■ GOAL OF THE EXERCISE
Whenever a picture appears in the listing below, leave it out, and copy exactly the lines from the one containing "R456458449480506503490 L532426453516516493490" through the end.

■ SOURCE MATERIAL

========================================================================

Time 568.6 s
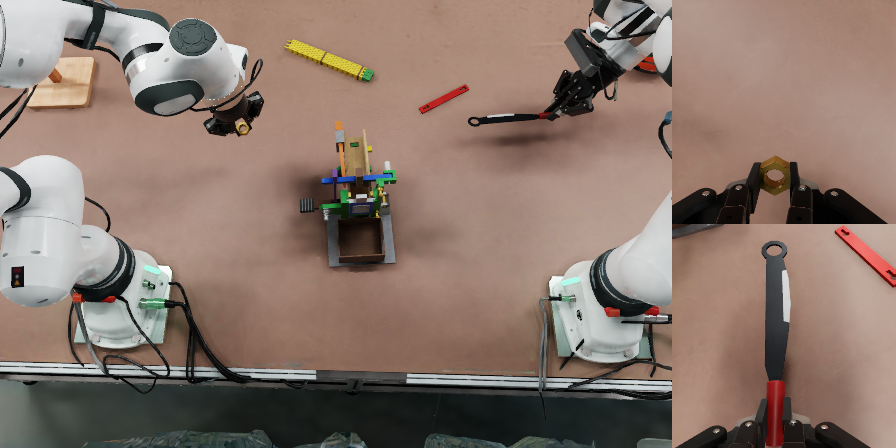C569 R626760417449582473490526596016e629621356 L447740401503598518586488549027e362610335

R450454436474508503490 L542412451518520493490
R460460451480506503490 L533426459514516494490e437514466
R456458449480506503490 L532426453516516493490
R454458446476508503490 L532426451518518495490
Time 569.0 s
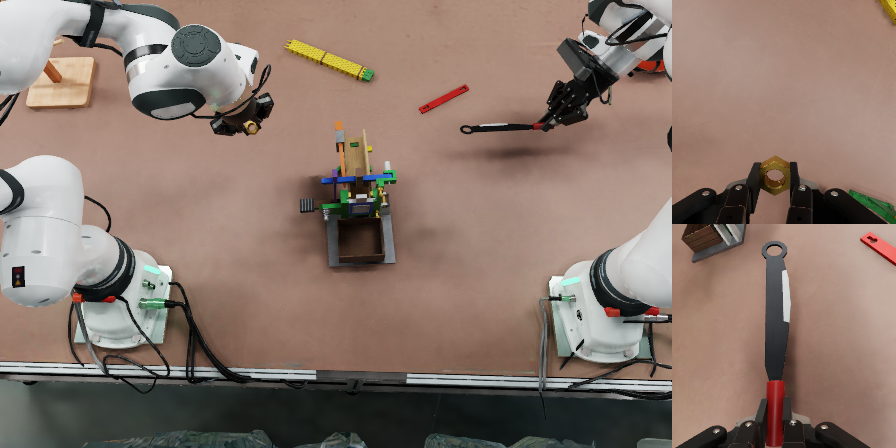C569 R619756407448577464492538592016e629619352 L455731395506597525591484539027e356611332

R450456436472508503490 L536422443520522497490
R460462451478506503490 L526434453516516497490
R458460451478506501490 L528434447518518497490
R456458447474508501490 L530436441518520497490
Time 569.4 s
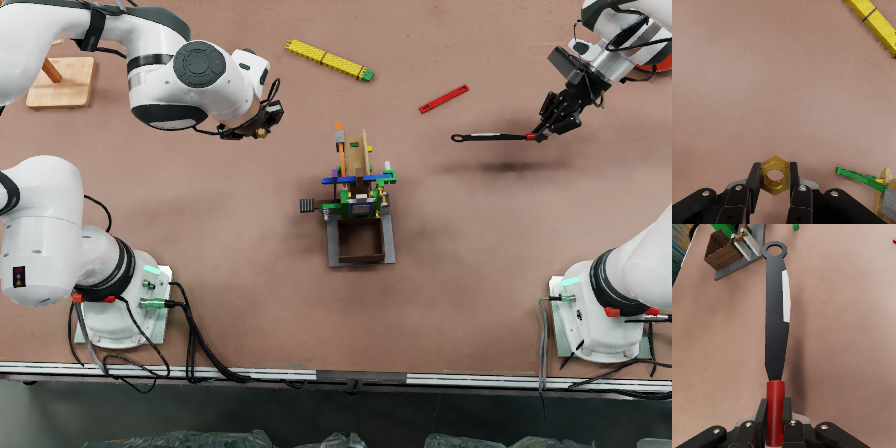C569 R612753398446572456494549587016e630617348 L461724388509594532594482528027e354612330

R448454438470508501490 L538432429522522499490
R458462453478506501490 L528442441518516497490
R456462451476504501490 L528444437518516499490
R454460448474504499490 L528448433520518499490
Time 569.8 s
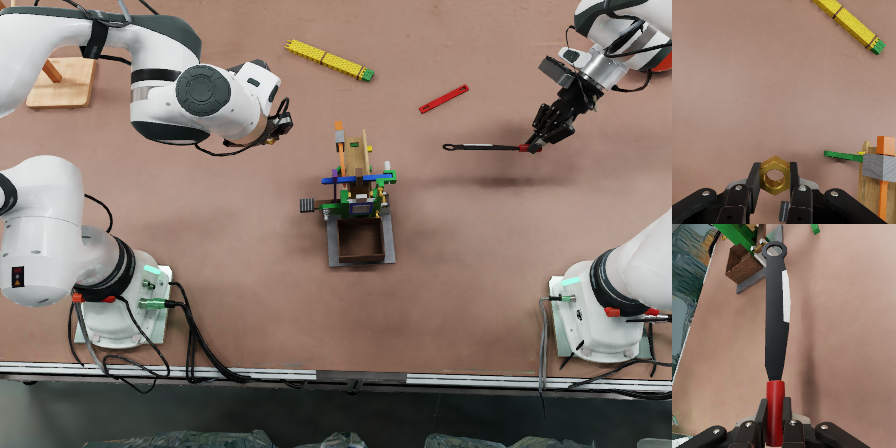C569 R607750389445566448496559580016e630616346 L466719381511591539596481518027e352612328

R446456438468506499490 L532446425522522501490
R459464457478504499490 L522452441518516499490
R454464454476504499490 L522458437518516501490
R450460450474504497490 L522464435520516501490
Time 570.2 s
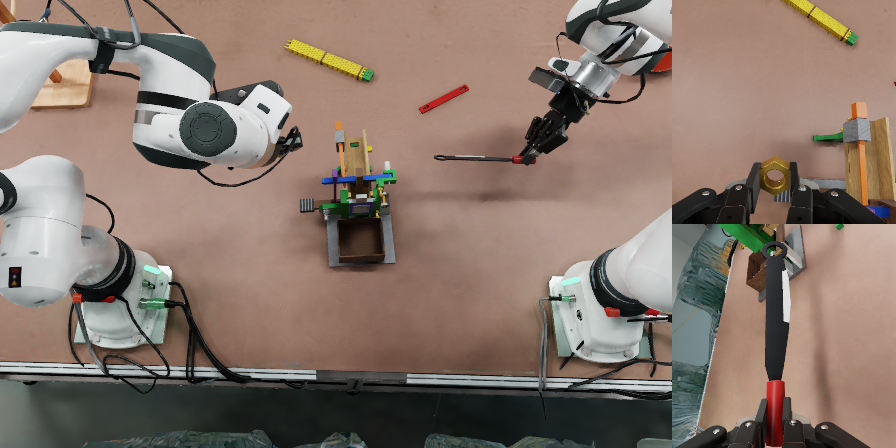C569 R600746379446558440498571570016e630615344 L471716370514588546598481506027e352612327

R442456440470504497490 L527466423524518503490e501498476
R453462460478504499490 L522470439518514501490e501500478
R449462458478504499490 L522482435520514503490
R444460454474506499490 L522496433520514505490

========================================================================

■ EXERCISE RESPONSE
R456458449480506503490 L532426453516516493490
R454458446476508503490 L532426451518518495490
Time 569.0 s
C569 R619756407448577464492538592016e629619352 L455731395506597525591484539027e356611332

R450456436472508503490 L536422443520522497490
R460462451478506503490 L526434453516516497490
R458460451478506501490 L528434447518518497490
R456458447474508501490 L530436441518520497490
Time 569.4 s
C569 R612753398446572456494549587016e630617348 L461724388509594532594482528027e354612330

R448454438470508501490 L538432429522522499490
R458462453478506501490 L528442441518516497490
R456462451476504501490 L528444437518516499490
R454460448474504499490 L528448433520518499490
Time 569.8 s
C569 R607750389445566448496559580016e630616346 L466719381511591539596481518027e352612328

R446456438468506499490 L532446425522522501490
R459464457478504499490 L522452441518516499490
R454464454476504499490 L522458437518516501490
R450460450474504497490 L522464435520516501490
Time 570.2 s
C569 R600746379446558440498571570016e630615344 L471716370514588546598481506027e352612327

R442456440470504497490 L527466423524518503490e501498476
R453462460478504499490 L522470439518514501490e501500478
R449462458478504499490 L522482435520514503490
R444460454474506499490 L522496433520514505490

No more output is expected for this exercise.